25 de abril de 2018  07:28   /      Jocerlan Aquino

STF tira de Moro trechos de delação sobre Lula

    Com o voto de desempate do ministro Gilmar Mendes, a Segunda Turma do Supremo Tribunal Federal (STF) decidiu por 3 votos a 2 retirar do juiz Sérgio Moro, do Paraná, trechos da delação de ex-executivos da Odebrecht que envolvem o ex-presidente Luiz Inácio Lula da Silva.

    Os trechos sobre suspeitas de fraudes na construção do Instituto Lula e em reforma de sítio em Atibaia foram enviados no ano passado para o Paraná por terem relação com ações penais em andamento na 13ª Vara Federal, de Moro, e por se referirem, na avaliação do Ministério Público Federal, ao esquema de corrupção que envolveu a Petrobras e é investigado pela Operação Lava Jato.

    Esses trechos de delações serviriam para embasar investigações em andamento no Paraná. Com a decisão, o juiz Sérgio Moro não conduzirá as investigações sobre as informações dadas pelos ex-executivos nos processos em andamento na 13ª Vara, mas poderá, eventualmente, pedir o compartilhamento dos dados.

    Além disso, os processos sobre os temas, que continuam no Paraná, contêm mais informações, como perícias e testemunhas.

    Na primeira parte do julgamento, que durou cerca de 20 minutos, houve empate em 2 a 2, em razão da ausência de Gilmar Mendes.

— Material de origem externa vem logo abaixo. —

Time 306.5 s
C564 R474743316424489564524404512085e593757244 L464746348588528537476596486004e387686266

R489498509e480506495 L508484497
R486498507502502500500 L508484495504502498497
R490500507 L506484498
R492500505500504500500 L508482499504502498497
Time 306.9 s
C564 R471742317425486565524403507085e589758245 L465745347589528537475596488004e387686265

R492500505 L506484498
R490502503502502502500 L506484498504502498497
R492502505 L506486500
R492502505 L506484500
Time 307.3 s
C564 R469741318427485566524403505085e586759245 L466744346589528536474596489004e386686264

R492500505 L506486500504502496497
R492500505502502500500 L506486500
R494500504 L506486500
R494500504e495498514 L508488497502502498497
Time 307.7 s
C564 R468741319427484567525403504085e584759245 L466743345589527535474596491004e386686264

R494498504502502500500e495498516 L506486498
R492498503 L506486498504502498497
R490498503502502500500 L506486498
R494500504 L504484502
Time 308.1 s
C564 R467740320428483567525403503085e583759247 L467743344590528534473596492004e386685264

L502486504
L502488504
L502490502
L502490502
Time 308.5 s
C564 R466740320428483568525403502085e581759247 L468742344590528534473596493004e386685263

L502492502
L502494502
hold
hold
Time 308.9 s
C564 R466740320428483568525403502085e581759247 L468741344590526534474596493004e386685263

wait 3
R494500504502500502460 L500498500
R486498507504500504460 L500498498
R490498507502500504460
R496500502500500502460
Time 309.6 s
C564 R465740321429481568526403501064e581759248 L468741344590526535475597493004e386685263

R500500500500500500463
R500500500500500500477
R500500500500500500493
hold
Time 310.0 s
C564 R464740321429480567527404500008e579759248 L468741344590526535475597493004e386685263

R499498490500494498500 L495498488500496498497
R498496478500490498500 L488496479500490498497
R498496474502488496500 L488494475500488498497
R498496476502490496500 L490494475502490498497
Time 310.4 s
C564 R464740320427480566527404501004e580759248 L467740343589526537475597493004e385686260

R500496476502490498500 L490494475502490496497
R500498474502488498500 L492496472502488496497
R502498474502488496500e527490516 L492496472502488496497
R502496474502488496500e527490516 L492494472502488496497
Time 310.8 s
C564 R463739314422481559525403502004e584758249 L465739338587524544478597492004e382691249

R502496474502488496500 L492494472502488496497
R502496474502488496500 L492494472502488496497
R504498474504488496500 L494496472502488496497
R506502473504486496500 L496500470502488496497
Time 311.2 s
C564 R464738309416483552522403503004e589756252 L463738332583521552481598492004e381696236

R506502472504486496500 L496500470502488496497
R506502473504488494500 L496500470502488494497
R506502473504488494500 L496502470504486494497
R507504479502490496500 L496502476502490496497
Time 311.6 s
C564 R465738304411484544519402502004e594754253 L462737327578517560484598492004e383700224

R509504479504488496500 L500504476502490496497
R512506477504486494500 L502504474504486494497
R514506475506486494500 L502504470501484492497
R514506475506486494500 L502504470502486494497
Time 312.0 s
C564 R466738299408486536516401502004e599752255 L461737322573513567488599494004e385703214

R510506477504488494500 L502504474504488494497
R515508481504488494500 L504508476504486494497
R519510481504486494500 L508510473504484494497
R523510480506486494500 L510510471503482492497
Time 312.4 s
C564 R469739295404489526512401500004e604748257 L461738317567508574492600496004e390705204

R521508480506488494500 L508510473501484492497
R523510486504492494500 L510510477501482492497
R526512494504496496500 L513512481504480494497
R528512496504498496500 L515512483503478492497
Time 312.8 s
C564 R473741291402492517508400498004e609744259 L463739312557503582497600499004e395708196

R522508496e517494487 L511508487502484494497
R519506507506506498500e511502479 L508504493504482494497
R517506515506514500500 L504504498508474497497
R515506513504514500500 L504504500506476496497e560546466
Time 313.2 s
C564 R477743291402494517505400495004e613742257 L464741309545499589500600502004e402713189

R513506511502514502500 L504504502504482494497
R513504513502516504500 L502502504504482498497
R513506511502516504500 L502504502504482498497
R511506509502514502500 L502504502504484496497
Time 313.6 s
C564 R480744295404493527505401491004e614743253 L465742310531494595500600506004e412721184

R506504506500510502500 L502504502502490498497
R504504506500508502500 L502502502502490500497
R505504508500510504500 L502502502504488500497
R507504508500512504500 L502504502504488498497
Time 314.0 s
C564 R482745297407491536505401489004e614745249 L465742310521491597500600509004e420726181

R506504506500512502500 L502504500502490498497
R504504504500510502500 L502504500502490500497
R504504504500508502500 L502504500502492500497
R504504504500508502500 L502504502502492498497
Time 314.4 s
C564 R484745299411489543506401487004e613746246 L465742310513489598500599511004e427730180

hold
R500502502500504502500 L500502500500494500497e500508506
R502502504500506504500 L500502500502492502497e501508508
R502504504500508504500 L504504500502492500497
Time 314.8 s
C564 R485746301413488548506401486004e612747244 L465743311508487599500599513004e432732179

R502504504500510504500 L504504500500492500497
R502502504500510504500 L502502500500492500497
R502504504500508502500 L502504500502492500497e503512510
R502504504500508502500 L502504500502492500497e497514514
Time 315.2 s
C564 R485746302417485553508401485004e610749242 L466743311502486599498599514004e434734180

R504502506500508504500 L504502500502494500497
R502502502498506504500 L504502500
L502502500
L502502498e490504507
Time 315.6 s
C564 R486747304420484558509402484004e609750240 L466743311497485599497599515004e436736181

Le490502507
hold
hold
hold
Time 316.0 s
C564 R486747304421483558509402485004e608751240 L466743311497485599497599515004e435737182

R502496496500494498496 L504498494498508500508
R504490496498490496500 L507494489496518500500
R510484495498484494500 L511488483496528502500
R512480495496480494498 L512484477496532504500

    O relator da Lava Jato, ministro Luiz Edson Fachin, considerou que as delações devem permanecer no Paraná, e foi acompanhado por Celso de Mello.

    O ministro Dias Toffoli, no entanto, considerou que não há relação com a Petrobras. Para ele, trechos sobre supostos benefícios a Lula na construção da sede do Instituto Lula e reforma do sítio de Atibaia, além de supostas fraudes na obra do Porto de Mariel, em Cuba, devem ir para a Justiça Federal de São Paulo, na avaliação de Toffoli.

    “Ainda que o Ministério Público possa considerar que pagamentos teriam origem em fraude na Petrobras não há demonstração desse liame nos autos”, disse Toffoli.

    O ministro Ricardo Lewandowski concordou com Toffoli.

    Na segunda parte, Gilmar Mendes votou sobre o tema e acompanhou os colegas Toffoli e Lewandowski.

    “Voto por colher os embargos para determinar a remessa dos termos de colaboração e seus elementos de corroboração à seção judiciária de São Paulo. Com as vênias de estilo”, disse o ministro.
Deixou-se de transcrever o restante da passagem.